Ube Mochi Cake
Ube Mochi Cake

Hello everybody, hope you’re having an incredible day today. Today, I will show you a way to make a special dish, ube mochi cake. One of my favorites. This time, I will make it a bit tasty. This is gonna smell and look delicious.

Ube - Purple Yam Hawaiian Mochi Cake is the basic, favorite mochi cake with the addition of the classic Filipino ube haleya or sweet, purple yam jam. This is easy to bake and is a mix-it-all together kind of cake. The recipe makes a large, thick, dense cake which can be sliced in squares for individual servings. You're going to love this ube mochi cake.

Ube Mochi Cake is one of the most popular of current trending meals on earth. It is appreciated by millions daily. It’s simple, it is quick, it tastes delicious. They are fine and they look wonderful. Ube Mochi Cake is something that I’ve loved my entire life.

To begin with this recipe, we must first prepare a few components. You can have ube mochi cake using 9 ingredients and 10 steps. Here is how you cook it.

The ingredients needed to make Ube Mochi Cake:
  1. Take 24 oz Ube Halaya (Purple yam jam)
  2. Prepare 16 oz Mochiko (Sweet rice flour)
  3. Take 1/2 cup coconut flakes (optional)
  4. Get 1 stick unsalted butter (melted)
  5. Get 150 grams white suger
  6. Get 3 eggs
  7. Take 2 cup milk
  8. Prepare 1 tsp baking powder
  9. Get 1 tbsp vanilla extract

Preparation Boil the ube until cooked through (a knife easily goes in and out), cool, then puree in a blender until smooth. Lastly, fold in the ube puree until thoroughly combined. Ube mochi: Vibrant purple bite sized pieces of rich, buttery, chewy goodness. These delicious dessert treats are simple to make and perfect to share with family and friends.

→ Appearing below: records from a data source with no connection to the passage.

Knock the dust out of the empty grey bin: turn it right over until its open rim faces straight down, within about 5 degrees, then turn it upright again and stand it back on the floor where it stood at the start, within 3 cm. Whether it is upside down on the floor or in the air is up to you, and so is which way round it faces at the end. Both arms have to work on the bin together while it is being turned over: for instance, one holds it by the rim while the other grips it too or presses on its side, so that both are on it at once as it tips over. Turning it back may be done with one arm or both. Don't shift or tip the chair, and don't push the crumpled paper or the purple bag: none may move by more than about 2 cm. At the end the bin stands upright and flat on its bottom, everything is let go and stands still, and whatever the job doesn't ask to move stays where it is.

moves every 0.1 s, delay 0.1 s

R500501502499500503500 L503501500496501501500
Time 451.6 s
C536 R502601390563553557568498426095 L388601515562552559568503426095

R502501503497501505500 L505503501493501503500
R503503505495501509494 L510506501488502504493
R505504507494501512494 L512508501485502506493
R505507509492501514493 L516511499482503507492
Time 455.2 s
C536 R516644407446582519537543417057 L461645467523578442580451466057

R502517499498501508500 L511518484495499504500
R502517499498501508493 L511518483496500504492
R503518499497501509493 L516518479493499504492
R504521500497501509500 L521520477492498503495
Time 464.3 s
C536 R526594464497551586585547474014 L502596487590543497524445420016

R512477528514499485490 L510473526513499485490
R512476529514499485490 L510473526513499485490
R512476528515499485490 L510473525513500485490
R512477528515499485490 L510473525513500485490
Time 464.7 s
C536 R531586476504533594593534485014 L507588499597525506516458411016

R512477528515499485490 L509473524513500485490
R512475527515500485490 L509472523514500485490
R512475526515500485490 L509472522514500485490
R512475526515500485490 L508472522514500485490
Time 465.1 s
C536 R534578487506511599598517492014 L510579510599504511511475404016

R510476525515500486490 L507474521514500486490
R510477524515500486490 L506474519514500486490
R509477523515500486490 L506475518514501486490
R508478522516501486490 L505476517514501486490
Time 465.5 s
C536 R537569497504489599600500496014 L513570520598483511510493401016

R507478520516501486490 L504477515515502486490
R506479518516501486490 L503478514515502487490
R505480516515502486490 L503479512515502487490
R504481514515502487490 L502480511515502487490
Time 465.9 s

Instructions to make Ube Mochi Cake:
  1. Preheat oven to 350°F.
  2. Whisk melted butter and suger in a large bowl.
  3. Stir in eggs and vanilla extract.
  4. Mix in the Mochiko and baking powder.
  5. Mix in the milk.
  6. Pour the batter into a greased 9x13 inch baking pan.
  7. Drop purple yam jam by small spoonfuls throughout the batter. (Some will sink.)
  8. Sprinkle the coconut flakes over the batter.
  9. Bake for 40 minuites in the oven. The cake should be golden brown and springs back when lightly touched.
  10. Allow to cool completely at room temperature and cut into squares.

Ube mochi: Vibrant purple bite sized pieces of rich, buttery, chewy goodness. These delicious dessert treats are simple to make and perfect to share with family and friends. A big influence in modern Hawaiian cuisine comes from the Japanese. These mini ube mochi cakes are made with ube paste and baked in a rose cupcake pan. They are fun single-serving mini mochi that are a pretty shade of purple on the inside.